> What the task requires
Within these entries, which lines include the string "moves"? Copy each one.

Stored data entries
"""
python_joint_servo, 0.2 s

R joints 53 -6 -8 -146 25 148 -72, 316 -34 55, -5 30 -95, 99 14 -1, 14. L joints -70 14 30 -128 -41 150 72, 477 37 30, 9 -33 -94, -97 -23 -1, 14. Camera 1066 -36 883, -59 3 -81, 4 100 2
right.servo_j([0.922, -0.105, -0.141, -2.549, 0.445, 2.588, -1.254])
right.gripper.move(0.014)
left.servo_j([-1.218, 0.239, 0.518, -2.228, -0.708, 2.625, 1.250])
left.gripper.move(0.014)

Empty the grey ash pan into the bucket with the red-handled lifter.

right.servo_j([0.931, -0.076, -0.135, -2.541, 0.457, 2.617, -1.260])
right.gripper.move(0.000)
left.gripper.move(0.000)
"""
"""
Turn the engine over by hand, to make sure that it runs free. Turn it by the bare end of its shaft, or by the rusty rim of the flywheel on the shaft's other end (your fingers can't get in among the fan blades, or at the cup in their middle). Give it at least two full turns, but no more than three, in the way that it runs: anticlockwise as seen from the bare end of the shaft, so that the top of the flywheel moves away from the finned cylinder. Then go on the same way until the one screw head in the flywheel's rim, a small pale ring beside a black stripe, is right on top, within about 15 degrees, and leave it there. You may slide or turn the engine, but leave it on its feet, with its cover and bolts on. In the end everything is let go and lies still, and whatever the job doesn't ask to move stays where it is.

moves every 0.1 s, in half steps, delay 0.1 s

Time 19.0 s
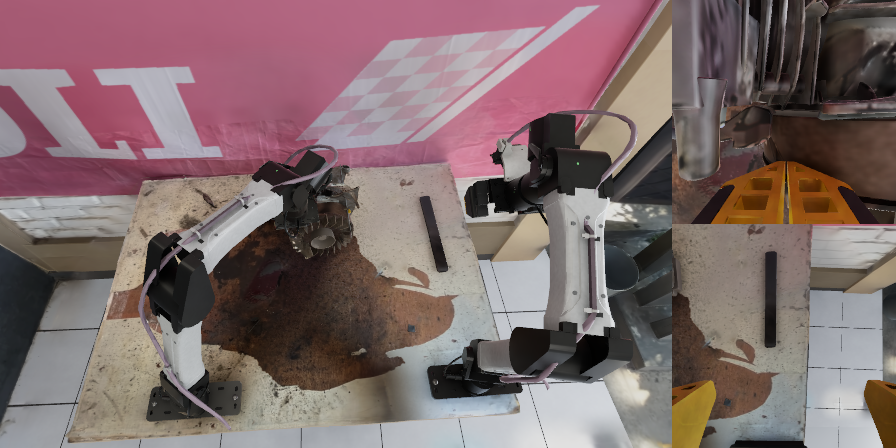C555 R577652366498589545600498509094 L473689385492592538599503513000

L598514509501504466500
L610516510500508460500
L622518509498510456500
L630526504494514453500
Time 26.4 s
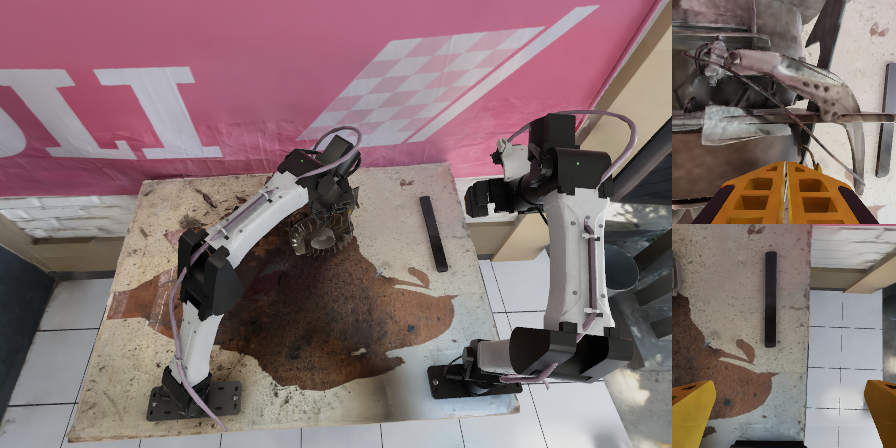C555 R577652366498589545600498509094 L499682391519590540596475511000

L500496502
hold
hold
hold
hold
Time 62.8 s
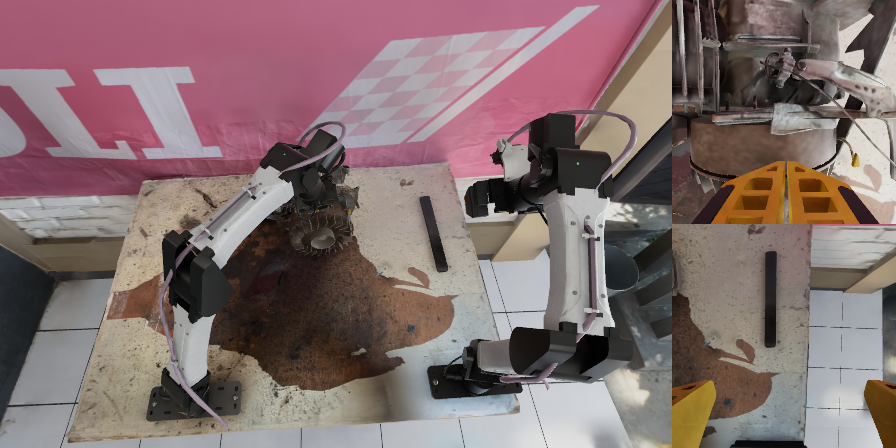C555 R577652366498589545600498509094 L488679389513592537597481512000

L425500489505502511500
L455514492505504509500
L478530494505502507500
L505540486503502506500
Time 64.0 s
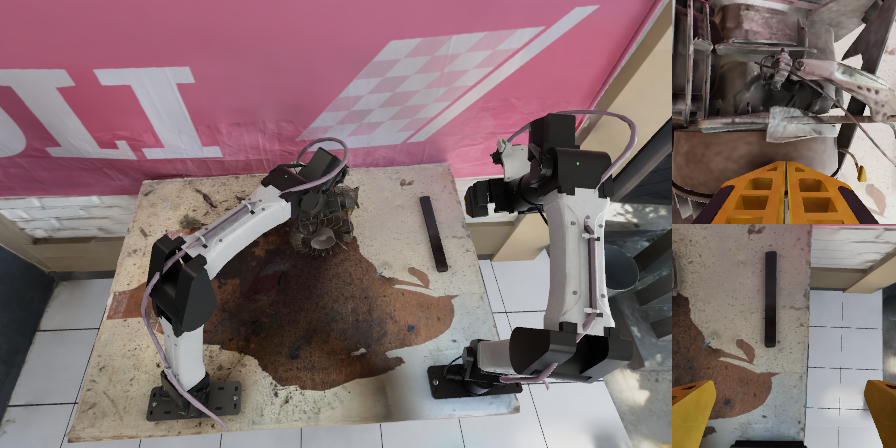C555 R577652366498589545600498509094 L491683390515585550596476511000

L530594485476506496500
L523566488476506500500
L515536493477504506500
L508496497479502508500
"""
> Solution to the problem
Turn the engine over by hand, to make sure that it runs free. Turn it by the bare end of its shaft, or by the rusty rim of the flywheel on the shaft's other end (your fingers can't get in among the fan blades, or at the cup in their middle). Give it at least two full turns, but no more than three, in the way that it runs: anticlockwise as seen from the bare end of the shaft, so that the top of the flywheel moves away from the finned cylinder. Then go on the same way until the one screw head in the flywheel's rim, a small pale ring beside a black stripe, is right on top, within about 15 degrees, and leave it there. You may slide or turn the engine, but leave it on its feet, with its cover and bolts on. In the end everything is let go and lies still, and whatever the job doesn't ask to move stays where it is.
moves every 0.1 s, in half steps, delay 0.1 s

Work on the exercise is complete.